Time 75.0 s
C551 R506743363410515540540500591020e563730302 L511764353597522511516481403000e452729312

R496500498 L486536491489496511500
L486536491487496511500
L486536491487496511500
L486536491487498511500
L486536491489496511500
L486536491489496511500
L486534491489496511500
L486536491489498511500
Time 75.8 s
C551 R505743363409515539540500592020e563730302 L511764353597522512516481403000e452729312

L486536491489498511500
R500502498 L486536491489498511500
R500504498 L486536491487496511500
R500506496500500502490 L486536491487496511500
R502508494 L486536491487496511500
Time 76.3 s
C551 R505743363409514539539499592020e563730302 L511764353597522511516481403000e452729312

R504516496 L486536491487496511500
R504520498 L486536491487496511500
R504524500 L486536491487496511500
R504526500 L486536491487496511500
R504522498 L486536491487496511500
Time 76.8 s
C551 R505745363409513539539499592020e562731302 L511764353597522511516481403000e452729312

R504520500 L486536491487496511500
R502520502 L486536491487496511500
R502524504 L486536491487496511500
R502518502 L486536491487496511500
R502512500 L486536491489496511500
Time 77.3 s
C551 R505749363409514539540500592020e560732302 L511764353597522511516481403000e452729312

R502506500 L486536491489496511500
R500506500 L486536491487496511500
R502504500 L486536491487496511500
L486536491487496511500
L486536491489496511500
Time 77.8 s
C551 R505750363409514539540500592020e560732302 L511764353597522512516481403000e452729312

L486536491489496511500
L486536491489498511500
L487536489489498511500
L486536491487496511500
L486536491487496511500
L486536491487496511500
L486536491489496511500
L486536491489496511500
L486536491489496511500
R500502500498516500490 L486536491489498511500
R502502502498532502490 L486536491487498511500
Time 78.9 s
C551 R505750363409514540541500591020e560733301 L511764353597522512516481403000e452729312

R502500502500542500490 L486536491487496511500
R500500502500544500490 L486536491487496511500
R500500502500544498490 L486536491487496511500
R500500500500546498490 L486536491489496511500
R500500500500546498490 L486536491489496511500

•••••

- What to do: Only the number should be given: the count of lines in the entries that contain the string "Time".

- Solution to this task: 7